Confirming with DeviceQuery:
Quote
CUDA Device Query (Runtime API) version (CUDART static linking)

There is 1 device supporting CUDA

Device 0: "GeForce GTX 480"
  CUDA Driver Version:                           3.20
  CUDA Runtime Version:                          3.20
  CUDA Capability Major/Minor version number:    2.0
  Total amount of global memory:                 1576468480 bytes
  Multiprocessors x Cores/MP = Cores:            15 (MP) x 32 (Cores/MP) = 480 (
Cores)
  Total amount of constant memory:               65536 bytes
  Total amount of shared memory per block:       49152 bytes
  Total number of registers available per block: 32768
  Warp size:                                     32
  Maximum number of threads per block:           1024
  Maximum sizes of each dimension of a block:    1024 x 1024 x 64
  Maximum sizes of each dimension of a grid:     65535 x 65535 x 1
  Maximum memory pitch:                          2147483647 bytes
  Texture alignment:                             512 bytes
  Clock rate:                                    0.81 GHz
  Concurrent copy and execution:                 Yes
  Run time limit on kernels:                     No
  Integrated:                                    No
  Support host page-locked memory mapping:       Yes
  Compute mode:                                  Default (multiple host threads
can use this device simultaneously)
  Concurrent kernel execution:                   Yes
  Device has ECC support enabled:                No
  Device is using TCC driver mode:               No

deviceQuery, CUDA Driver = CUDART, CUDA Driver Version = 3.20, CUDA Runtime Vers
ion = 3.20, NumDevs = 1, Device = GeForce GTX 480


PASSED

So I gather we're stuck for now  :(  [Edit:] unless you happen to be good with SoftIce or similar.... ::)

Going to try checking if I got the section number in the inf right etc...
« Last Edit: 02 Dec 2010, 04:34:24 pm by Jason G »

Ghost0210

  • Guest
Re: [Split] PowerSpectrum Unit Test
« Reply #139 on: 02 Dec 2010, 05:31:33 pm »
I got stuck @ the same point as well.
When I ran the nvidia-smi.exe -dm0 cmd I got the same message about the GPU not being supported on TCC.
I tried modifying the .inf file with limited success so I used this site http://laptopvideo2go.com
Basically they create a standard .inf file that allows all NV cards to use all drivers ;D Saved a lot of time and hassle - they also have unreleased drivers on their site.

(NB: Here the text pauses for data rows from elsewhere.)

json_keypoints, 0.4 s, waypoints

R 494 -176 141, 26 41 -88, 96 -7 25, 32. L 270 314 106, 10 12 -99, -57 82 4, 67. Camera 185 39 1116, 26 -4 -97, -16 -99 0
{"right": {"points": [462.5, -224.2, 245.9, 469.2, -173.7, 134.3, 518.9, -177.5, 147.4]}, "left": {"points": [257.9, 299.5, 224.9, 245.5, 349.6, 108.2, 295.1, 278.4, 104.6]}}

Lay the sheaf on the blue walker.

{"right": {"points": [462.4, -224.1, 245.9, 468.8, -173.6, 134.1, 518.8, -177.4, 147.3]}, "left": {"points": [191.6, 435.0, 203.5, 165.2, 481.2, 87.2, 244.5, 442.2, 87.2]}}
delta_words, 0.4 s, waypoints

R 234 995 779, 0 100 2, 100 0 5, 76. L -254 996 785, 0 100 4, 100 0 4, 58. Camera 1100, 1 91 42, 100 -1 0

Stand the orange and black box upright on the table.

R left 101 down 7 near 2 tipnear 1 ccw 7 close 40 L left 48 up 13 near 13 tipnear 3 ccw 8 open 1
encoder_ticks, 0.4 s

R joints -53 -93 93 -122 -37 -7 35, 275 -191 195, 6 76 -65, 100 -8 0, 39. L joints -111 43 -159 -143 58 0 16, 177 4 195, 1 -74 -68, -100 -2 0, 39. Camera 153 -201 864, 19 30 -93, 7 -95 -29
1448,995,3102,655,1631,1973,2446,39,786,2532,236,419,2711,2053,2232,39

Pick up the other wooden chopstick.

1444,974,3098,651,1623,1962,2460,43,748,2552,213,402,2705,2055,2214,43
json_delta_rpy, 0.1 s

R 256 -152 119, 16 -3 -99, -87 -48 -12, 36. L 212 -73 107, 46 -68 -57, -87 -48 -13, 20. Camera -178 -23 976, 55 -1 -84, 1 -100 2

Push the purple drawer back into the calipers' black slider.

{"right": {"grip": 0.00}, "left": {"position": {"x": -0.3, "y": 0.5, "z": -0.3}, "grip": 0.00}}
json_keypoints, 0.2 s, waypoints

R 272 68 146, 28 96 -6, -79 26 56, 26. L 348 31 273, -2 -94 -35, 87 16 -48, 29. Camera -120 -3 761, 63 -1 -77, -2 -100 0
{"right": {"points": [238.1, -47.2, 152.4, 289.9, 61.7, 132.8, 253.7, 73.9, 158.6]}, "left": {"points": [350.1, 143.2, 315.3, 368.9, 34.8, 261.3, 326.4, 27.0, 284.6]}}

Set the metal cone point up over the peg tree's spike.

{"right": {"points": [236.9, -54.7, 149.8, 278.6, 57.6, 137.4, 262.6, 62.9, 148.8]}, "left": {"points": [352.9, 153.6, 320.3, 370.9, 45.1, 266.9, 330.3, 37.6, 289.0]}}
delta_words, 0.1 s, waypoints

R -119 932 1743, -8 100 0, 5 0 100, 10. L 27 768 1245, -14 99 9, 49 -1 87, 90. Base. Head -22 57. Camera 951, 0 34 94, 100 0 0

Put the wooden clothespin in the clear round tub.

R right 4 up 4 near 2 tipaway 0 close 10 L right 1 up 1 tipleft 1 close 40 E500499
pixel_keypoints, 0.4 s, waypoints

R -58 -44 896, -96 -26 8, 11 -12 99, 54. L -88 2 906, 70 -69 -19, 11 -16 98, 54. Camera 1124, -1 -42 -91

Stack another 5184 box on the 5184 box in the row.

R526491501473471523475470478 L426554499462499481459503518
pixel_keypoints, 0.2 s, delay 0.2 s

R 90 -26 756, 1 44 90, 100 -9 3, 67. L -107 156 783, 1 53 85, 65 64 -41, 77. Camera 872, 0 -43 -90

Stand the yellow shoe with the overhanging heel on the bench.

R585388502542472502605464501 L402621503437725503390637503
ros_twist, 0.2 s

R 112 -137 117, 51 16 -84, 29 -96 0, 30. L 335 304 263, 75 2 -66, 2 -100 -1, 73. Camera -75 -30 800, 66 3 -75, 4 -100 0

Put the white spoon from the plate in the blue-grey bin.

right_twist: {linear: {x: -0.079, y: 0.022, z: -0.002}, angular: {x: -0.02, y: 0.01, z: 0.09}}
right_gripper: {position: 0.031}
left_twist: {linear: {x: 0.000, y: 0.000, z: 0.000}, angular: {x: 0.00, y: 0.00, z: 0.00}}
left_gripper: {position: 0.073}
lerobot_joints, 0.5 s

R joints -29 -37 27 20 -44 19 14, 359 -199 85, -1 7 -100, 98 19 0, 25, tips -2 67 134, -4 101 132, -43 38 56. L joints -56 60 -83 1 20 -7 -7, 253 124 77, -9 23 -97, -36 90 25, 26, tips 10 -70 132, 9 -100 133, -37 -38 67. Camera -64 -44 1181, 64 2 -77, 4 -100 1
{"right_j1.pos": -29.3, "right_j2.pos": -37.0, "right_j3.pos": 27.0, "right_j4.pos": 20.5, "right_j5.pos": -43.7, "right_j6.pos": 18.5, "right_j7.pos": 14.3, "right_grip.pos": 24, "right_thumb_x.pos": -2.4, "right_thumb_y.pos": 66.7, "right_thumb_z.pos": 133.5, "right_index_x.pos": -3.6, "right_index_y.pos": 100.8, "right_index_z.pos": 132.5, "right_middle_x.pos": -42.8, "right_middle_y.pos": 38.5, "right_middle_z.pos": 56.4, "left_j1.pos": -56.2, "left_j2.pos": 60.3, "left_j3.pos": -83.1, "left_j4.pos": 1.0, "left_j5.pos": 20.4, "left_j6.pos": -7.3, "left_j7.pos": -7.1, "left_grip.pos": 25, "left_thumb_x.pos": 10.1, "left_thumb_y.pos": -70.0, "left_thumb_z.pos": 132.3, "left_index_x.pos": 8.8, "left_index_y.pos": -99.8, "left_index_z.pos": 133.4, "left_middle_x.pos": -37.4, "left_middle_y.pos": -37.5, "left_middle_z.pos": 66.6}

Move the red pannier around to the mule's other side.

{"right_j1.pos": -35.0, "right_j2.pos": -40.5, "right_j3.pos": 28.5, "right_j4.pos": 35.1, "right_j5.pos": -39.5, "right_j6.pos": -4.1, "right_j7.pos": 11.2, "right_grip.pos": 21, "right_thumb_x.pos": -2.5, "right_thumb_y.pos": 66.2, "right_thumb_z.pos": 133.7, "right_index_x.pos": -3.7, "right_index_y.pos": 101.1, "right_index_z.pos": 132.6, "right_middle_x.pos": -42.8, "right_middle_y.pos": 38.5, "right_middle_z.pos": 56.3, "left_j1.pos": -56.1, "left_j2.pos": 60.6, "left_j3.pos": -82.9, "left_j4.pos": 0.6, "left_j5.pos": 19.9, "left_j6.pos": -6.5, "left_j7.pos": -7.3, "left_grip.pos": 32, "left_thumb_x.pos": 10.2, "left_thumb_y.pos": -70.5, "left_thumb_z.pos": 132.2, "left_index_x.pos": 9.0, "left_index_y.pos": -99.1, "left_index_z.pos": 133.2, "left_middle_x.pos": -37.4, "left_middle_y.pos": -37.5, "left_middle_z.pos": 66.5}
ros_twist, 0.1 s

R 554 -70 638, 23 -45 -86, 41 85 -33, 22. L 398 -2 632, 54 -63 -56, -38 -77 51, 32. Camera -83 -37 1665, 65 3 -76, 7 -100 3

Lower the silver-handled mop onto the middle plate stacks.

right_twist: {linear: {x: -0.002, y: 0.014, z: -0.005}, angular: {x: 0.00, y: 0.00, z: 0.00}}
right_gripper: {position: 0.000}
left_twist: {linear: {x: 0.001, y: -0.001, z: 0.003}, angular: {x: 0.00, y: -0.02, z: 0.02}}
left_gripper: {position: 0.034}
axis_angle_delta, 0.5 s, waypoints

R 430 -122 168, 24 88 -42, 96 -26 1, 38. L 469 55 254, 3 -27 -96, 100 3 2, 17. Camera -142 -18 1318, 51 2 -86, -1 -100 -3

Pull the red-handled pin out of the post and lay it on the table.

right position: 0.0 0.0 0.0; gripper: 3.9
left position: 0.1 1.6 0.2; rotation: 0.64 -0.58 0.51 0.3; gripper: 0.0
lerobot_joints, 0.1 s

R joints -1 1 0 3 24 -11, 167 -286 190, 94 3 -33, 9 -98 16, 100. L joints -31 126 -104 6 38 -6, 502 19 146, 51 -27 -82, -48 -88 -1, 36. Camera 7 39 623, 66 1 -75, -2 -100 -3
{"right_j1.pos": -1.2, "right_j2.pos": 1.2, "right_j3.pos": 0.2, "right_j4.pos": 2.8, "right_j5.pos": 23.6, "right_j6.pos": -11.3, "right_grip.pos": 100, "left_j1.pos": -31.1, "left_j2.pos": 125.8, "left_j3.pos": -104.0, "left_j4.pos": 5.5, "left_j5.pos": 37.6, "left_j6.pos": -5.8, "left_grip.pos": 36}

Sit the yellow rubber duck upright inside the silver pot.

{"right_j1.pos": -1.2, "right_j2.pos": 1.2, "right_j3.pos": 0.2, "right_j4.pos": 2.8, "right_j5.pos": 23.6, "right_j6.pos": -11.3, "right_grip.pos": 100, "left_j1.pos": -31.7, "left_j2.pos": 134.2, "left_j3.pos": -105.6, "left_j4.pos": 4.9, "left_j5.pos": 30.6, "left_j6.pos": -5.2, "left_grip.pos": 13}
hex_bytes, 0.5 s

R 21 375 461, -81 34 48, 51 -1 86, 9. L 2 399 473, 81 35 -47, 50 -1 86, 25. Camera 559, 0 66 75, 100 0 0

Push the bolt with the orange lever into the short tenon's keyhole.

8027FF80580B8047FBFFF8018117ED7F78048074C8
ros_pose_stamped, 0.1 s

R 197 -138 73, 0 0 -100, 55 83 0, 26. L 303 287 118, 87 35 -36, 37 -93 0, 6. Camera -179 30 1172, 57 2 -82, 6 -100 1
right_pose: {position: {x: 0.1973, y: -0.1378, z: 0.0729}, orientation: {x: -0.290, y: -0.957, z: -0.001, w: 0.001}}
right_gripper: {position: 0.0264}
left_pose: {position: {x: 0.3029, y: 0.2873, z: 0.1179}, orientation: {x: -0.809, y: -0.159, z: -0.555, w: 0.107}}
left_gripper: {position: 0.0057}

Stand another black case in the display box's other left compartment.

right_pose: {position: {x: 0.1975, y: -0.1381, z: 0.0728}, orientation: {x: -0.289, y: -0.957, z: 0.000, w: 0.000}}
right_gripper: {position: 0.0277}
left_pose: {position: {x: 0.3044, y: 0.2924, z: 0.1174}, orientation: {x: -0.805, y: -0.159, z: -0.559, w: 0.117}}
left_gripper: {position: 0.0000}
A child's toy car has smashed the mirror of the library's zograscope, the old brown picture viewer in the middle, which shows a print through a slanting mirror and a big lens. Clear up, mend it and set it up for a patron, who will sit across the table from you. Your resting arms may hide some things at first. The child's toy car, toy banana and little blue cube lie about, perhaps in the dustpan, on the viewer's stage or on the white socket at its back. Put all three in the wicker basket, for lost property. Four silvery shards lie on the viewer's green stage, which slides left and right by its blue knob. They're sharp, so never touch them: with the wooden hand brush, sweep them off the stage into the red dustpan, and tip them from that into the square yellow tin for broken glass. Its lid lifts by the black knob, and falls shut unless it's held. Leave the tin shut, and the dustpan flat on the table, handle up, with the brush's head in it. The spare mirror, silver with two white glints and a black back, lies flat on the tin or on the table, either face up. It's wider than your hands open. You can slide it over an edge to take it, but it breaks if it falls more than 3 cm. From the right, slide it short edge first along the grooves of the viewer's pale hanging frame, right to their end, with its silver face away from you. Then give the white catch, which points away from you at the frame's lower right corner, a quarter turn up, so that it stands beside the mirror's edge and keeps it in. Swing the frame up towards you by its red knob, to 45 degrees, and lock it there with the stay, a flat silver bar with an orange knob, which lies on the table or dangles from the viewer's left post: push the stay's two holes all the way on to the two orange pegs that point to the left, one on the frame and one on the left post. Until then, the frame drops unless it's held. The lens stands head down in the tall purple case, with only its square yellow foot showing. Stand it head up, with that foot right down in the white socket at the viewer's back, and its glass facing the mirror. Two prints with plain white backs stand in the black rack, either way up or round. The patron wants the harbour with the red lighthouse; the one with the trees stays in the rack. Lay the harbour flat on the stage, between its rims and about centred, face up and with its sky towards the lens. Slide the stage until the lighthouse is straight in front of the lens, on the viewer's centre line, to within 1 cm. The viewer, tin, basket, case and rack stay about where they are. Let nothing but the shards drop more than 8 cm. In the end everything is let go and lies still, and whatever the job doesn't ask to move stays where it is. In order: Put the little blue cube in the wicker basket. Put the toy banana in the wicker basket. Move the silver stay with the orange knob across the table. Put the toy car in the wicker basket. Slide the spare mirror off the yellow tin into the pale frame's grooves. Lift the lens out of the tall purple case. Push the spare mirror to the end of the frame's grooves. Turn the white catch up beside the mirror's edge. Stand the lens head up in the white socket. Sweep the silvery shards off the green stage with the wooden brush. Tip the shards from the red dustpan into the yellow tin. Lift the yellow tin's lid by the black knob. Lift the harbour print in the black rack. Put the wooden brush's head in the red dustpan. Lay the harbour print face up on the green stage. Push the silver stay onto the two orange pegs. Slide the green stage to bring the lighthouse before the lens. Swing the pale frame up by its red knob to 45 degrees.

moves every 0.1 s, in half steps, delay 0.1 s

The latest I could see were 265.90. Not sure where they get them from so use at your own risk, but I've had no issues with them.
also saw a slight increase in the worst case scenario with Mod5 with these drivers, of the top of my head it was about .2 increase over the official release drivers.
Haven't had a look at SoftIce yet - I'll do a bit of research tomorrow as it looks like I may not be getting into the office again :D

Ghost0210

  • Guest
Re: [Split] PowerSpectrum Unit Test
« Reply #140 on: 03 Dec 2010, 02:25:17 pm »
Despite finding a couple more posts (after spending a few hour searching) saying that it is possible to enable TCC mode on non-Tesla cards, I haven't been able to get it running on my 465.
At the moment all I have managed is to change the compute mode ruleset through nvidia-smi. Although DeviceQuery still says its running in Default mode, so wether this has had any real affect or not is up for debate >:(
Think its about time to give up on this idea unfortunately, shame though, it would have been nice to get it working as all this card does is crunch Seti

Offline Jason G

  • Construction Fraggle
  • Knight who says 'Ni!'
  • *****
  • Posts: 8980
Re: [Split] PowerSpectrum Unit Test
« Reply #141 on: 03 Dec 2010, 02:45:34 pm »
Yeah tried that compute mode thing too.  With Fermi's we want 'Normal' mode anyway, so as to allow multiple instances  ;).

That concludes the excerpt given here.